Теперь подошло время возвратиться к аресту чекистами 23 апреля 1918 г. братьев Лютославских. Статья (а не краткое сообщение) об этом была напечатана в центральной правительственной газете «Известия ВЦИК» 4 мая, когда сотрудники ВЧК посчитали возможным довести до сведения общественности некоторые результаты следствия. Заголовок статьи указывал на сущность обвинения, предъявленного братьям, – «Фабрикация провокационных документов»[100]. Корреспондент писал, что при обыске на квартире у Марьяна Лютославского были найдены документы, предназначавшиеся для передачи иностранным миссиям. «Содержание их таково, – указывает автор статьи, – чтобы скомпрометировать власть Рабоче-Крестьянского правительства в глазах народов». Братья отказались сообщить следователям, откуда они взяли эти документы, но признали своими записи, поясняющие изъятые материалы, а также то, что они изготовили несколько копий фальшивки с целью распространения в кругах польской общественности. В одном из «документов» говорилось, что представители русского и германского командований еще до заключения мира подписали 22 декабря 1917 г. тайное соглашение по польскому вопросу, согласно которому польский народ отдается во власть немцев. И за это якобы большевистские лидеры получили огромные деньги. В тексте «соглашения» предусматривалось лишение поляков-военнопленных продовольственных пайков и перевозка их тайным способом на работы в Германию. Последнее как нельзя лучше подходило для соответствующей обработки легионеров.
Подготовленная Оссендовским фальшивка сохранилась в Национальном архиве США, где с ее текстом ознакомился российский историк Старцев. В «документе» говорилось о том, что совещание представителей Германии и большевистской России пришло к следующему заключению: «Польская политика направляется германским правительством.
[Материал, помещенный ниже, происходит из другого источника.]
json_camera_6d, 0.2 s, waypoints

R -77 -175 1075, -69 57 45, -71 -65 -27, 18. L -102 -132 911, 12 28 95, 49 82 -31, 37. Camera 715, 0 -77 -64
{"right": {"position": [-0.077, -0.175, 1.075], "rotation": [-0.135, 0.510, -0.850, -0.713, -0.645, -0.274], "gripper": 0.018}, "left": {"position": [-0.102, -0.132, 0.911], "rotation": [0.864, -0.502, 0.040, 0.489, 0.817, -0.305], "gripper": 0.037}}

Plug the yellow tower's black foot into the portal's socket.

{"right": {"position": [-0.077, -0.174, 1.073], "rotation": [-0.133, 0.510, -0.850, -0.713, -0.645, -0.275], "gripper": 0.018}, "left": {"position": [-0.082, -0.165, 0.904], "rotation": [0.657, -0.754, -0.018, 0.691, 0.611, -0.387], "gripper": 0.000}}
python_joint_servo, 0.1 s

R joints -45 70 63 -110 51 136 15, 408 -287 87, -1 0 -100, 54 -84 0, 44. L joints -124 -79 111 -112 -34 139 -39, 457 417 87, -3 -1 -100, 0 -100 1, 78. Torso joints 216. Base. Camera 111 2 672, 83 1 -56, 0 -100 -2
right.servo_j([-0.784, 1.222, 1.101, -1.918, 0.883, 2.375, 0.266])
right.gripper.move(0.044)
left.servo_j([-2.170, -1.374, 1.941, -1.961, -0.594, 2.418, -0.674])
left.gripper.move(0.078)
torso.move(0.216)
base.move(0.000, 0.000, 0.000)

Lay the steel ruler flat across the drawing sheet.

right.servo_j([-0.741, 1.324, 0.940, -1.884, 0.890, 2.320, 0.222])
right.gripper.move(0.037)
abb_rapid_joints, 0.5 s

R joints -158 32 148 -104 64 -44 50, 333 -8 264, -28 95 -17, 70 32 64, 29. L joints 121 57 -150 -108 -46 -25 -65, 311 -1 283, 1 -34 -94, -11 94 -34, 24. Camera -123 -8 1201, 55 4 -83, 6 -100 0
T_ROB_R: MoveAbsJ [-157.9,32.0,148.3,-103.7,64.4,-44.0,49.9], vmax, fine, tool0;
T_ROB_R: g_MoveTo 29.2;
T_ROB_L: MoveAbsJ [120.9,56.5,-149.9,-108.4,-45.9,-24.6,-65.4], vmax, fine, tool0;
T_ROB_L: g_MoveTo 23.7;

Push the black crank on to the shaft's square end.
Русское правительство не вмешивается в польские внутренние дела и поэтому не имеет права защищать или выступать против: 1) отделения нефтяного и металлургического бассейна в Домброве, который аннексируется Германией; 2) ограничения права лиц польского происхождения заниматься нефтяной промышленностью в Галиции; 3) против отделения и административного устройства Холмской губернии; 4) согласованной внутренней политики Германии, Австро-Венгрии, Украины, Курляндии, Эстляндии и Лифляндии, касающейся Польши; 5) против экономической политики Германии и Австро-Венгрии в Познанской губернии и Галиции и в польских районах, аннексируемых Германией от России»[101]. Как представлялось автору фальшивки, союзники просто обязаны были возмутиться действиями советских руководителей, предпринять против них жесткие меры и одновременно сделать все для возбуждения поляков против новой власти в России, подталкивая их к борьбе за свои «ущемленные» права.
В пояснительной записке к фальшивке, подготовленной неизвестным автором, говорилось: «Нужно добавить, что по крайней мере два местных поляка были арестованы по случаю этих документов и обвинены, среди прочего, в их подделке»[102]. Нет сомнения, что этими людьми были братья Лютославские – Марьян и Иосиф. Они, по всей видимости, путем распространения фальшивых документов намеревались побудить сомневавшихся военнослужащих-поляков к вступлению в формировавшиеся части и выезду на север либо в Сибирь для участия в борьбе с большевиками.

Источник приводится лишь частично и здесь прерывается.